The best example of this is the Nemesis System in the Middle Earth series. Wherein the enemy orc hordes have hierarchies and the individual orcs have their own strengths, weaknesses, and relations to the horde members. 

Cheat Detection in Multiplayer Games

Cheating has been a big challenge in multiplayer games that negatively impacts the player experience and causes serious repercussions for gaming platforms.

Due to the growing risks of cheating in games, players worldwide find themselves insecure against their opponents who play evil tactics to gain unfair advantages.

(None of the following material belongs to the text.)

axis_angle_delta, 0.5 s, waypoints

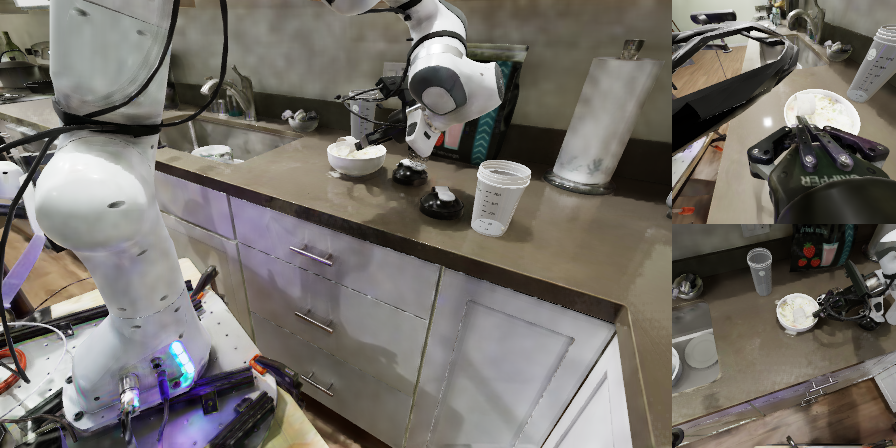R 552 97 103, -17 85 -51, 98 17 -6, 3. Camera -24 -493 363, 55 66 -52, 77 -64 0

So, there is a pressing need to use AI to analyze the players’ movement patterns and detect whether a user is cheating.

Many popular online games like PUBG already use AI to analyze the players’ patterns and prevent cheating. In fact, the game has made several headlines in the past to ban even professional players who cheat in PUBG.

Testing and Debugging

AI-driven testing and debugging tools can efficiently handle thousands of complex test cases at a much faster pace than humans can do. The automated tools can scan vast amounts of code to detect errors, identify bugs, and suggest fixes.

Automating these labor-intensive tasks will allow developers to spot all the little things that should be removed from the game structure and perform their jobs more efficiently, making game testing much faster and smoother. 

Testing and debugging with AI in gaming.


Future of AI in gaming

Video games are evolving fast. This is the reason why most multiplayer games only last a year or two without regular updates because new content and fascinating gameplay are two of the most essential features that users demand.

And there’s no way to create such dynamic gaming experiences without using artificial intelligence.

AI will eventually change video games across all platforms, from consoles to mobile phones. However, such a transition will not be easy for game developers. Still, considering the common interest in the domain, there will definitely be big breakthroughs in the near future.